People have been saying that every decade or so since the 80's. Cyrix or Via anybody? I'm not saying nobody ever enters the market with an x86 chip. Just that the best anyone does is briefly achieve rough performance parity for a few years before disappearing entirely. That's different from being competitive.
I don't think that it's even remotely reasonable to compare Cyrix and Via to AMD. First, AMD started about 2 decades earlier than either Cyrix or Via.
Second, AMD has not only been near or at parity with Intel in the past, but at some point had actually surpassed them, performance-wise, at least in the Thunderbird Athlon and Duron, during the Pentium 3/Pentium 4 transition era.
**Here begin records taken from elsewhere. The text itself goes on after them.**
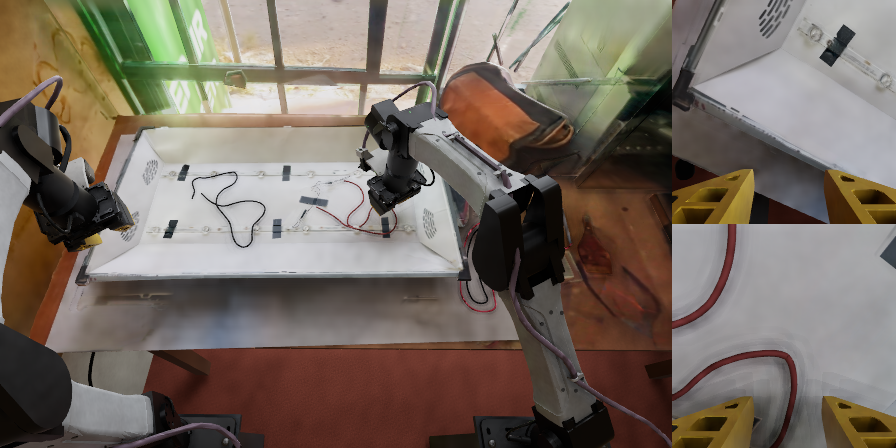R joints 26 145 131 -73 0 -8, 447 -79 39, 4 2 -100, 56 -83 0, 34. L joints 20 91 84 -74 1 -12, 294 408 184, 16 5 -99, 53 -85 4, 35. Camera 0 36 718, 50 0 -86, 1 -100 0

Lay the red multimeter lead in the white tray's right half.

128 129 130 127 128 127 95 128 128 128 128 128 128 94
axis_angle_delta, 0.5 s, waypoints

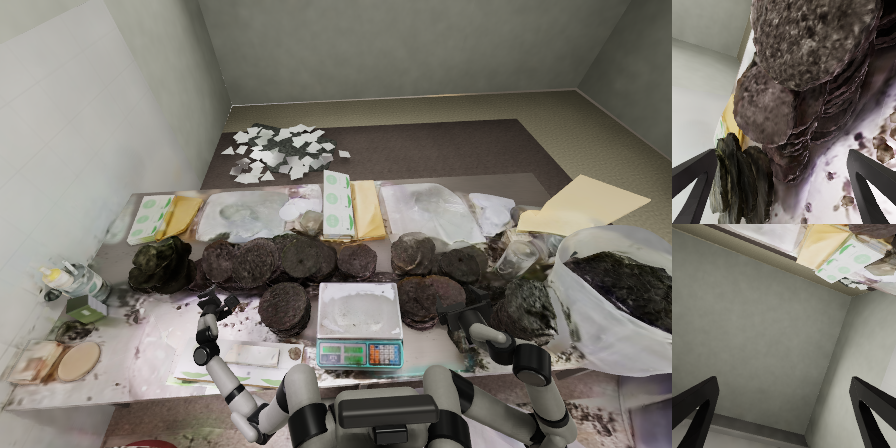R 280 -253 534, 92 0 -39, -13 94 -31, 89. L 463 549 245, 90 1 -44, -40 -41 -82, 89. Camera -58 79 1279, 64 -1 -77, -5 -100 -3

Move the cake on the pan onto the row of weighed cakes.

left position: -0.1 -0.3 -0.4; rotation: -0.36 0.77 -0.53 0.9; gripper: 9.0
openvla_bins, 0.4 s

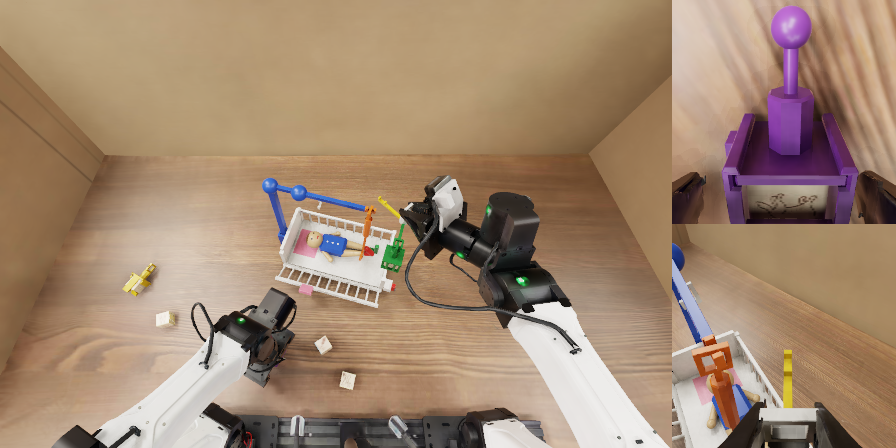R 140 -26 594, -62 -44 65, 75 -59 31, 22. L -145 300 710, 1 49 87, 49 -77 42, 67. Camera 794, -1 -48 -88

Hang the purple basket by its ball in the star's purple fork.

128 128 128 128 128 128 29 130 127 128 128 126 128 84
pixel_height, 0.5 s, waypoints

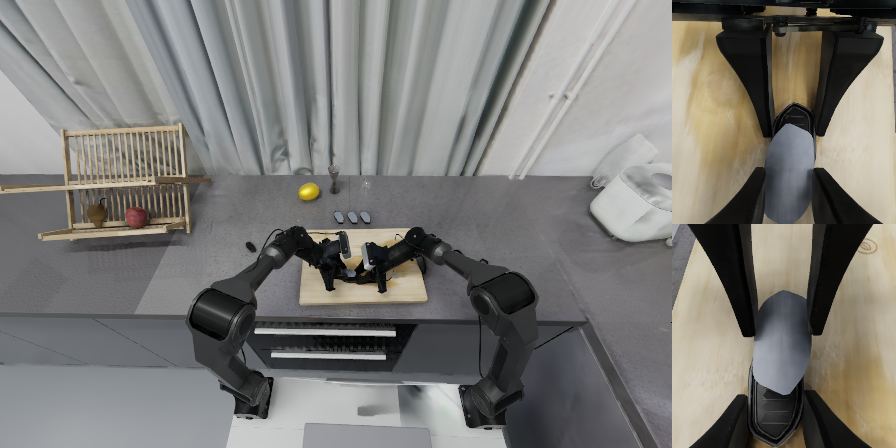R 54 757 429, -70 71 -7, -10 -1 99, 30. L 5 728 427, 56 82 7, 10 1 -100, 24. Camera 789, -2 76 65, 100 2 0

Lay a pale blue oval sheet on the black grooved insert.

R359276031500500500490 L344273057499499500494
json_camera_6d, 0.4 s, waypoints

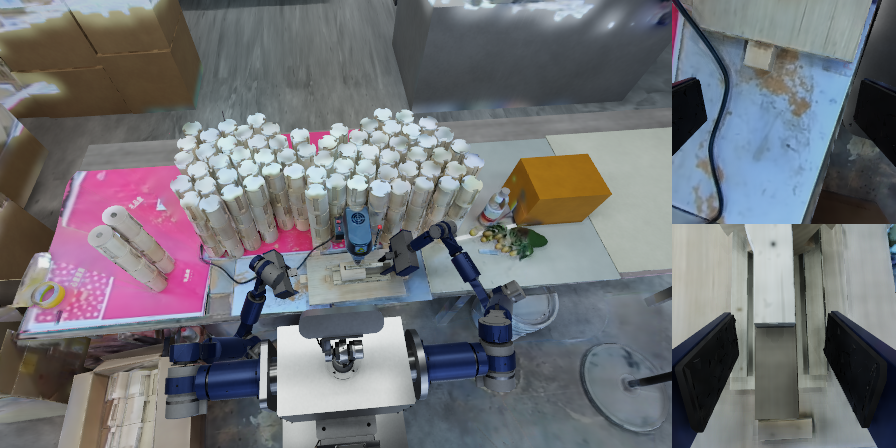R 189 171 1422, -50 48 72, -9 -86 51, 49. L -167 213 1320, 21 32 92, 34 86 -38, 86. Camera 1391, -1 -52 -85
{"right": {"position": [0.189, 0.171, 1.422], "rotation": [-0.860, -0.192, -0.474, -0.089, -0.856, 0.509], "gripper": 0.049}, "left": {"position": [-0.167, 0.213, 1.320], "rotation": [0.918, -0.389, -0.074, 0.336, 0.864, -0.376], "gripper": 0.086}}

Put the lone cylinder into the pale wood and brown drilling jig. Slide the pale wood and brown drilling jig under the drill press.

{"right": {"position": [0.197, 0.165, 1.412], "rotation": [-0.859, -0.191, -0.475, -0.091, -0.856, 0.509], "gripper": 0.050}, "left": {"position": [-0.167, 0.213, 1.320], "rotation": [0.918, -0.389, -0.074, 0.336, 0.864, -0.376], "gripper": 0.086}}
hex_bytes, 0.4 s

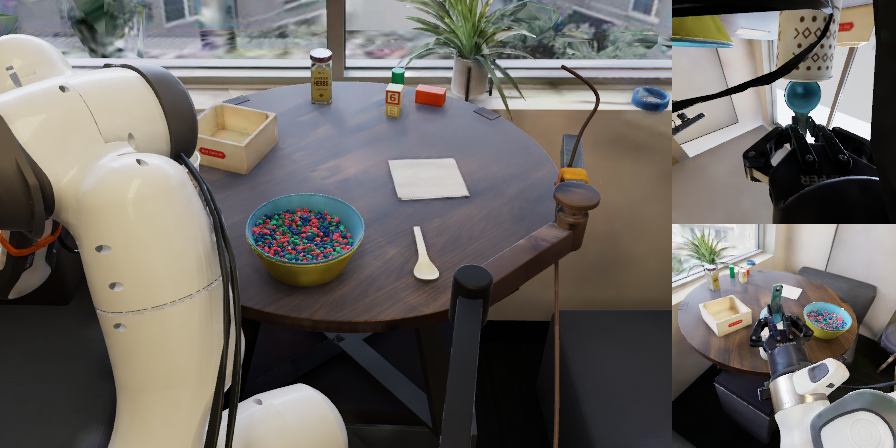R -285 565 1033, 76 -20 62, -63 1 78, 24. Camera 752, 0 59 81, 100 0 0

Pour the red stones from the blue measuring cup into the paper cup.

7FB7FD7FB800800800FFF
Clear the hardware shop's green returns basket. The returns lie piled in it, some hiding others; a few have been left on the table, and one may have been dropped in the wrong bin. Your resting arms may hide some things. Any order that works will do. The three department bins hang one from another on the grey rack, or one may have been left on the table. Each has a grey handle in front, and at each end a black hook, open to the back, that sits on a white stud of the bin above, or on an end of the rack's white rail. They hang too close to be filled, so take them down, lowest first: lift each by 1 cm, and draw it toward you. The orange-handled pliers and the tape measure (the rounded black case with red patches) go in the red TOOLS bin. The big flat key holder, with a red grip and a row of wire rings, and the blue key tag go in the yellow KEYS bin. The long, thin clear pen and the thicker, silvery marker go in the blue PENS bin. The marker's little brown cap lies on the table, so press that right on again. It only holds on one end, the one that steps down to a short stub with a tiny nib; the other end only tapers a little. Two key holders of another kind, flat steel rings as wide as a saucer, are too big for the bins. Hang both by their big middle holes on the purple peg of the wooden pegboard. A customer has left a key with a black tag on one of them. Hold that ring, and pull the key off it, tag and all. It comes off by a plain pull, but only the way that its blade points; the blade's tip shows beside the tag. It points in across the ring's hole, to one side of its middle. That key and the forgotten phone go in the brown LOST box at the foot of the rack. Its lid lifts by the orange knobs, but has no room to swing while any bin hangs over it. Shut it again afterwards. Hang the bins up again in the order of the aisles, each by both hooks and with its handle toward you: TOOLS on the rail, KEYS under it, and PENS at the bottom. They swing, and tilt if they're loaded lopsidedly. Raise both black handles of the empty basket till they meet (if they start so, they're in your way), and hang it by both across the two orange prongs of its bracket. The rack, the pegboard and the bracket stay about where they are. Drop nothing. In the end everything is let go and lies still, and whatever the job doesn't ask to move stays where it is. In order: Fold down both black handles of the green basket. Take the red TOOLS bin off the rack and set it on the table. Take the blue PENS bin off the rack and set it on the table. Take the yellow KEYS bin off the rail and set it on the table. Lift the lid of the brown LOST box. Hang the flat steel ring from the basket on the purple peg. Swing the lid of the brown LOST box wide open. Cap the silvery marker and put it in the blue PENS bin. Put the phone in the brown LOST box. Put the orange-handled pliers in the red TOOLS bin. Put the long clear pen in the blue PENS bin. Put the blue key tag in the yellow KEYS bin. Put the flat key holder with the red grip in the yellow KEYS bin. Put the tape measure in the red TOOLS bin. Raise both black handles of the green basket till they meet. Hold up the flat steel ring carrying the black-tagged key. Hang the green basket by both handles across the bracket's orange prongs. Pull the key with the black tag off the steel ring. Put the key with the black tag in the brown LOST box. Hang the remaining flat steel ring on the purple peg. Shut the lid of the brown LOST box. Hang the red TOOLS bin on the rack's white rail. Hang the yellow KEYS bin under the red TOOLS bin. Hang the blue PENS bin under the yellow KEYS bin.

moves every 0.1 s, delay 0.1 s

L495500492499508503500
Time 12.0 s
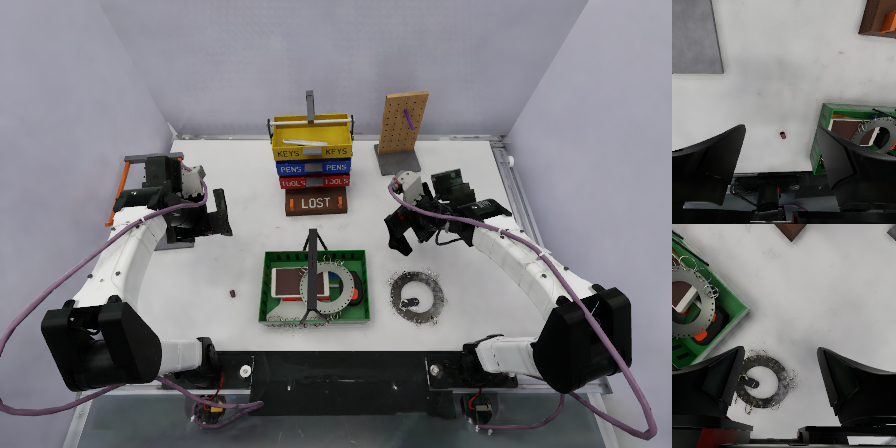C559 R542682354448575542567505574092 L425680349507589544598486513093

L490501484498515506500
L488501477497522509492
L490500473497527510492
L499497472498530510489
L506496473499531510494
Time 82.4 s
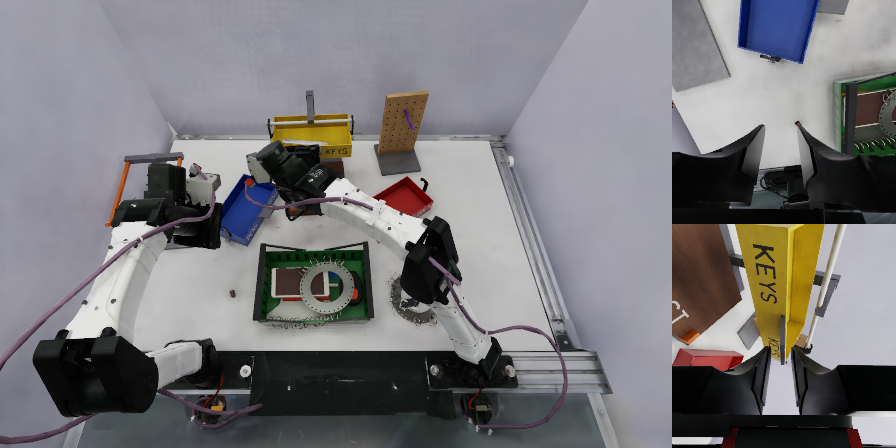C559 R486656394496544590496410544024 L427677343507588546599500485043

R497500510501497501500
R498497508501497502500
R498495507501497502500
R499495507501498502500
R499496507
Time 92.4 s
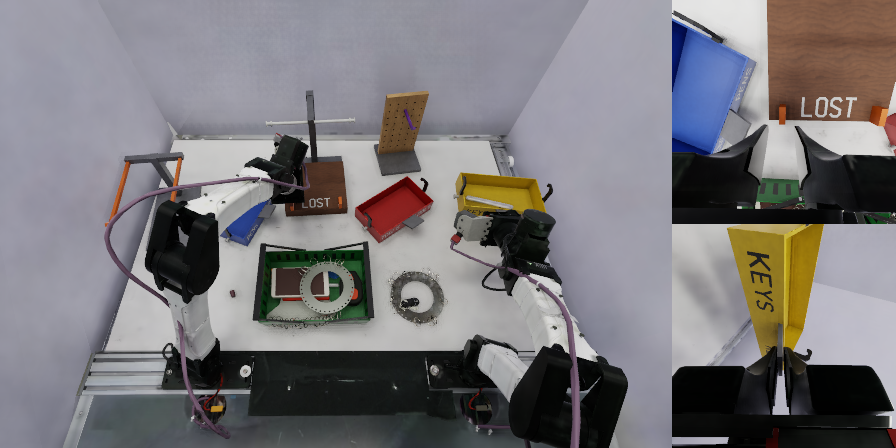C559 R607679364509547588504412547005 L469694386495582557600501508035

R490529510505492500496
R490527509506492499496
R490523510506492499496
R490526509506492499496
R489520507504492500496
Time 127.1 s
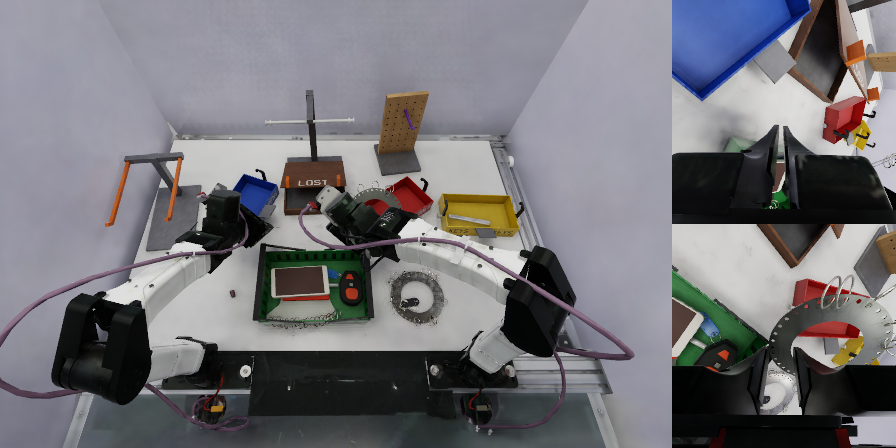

If there were other times that they'd outdone Intel, I don't know, as I was sort of out of the PC game in general for several years.
Your assessment is way off.
Did AMD slack off for a while? Yes. But then again, so did Intel - not to mention their slipping up a bit in the late P3 early P4 days.
Except that when Intel "slacks" they still have over 90% of all sockets, >80% of the PC's at their worst. When AMD slacks, they're not even in the market. There's no "assessment" that's wrong...it's empirical, historical fact.
Real competition would be great, but as anyone who bought thousands of Opeteron servers in the early 2000's will tell you, all that price-pressure on Intel is fleeting if the "competition" doesn't stick around, and the folks that got burned are allot more hesitant to play that game again.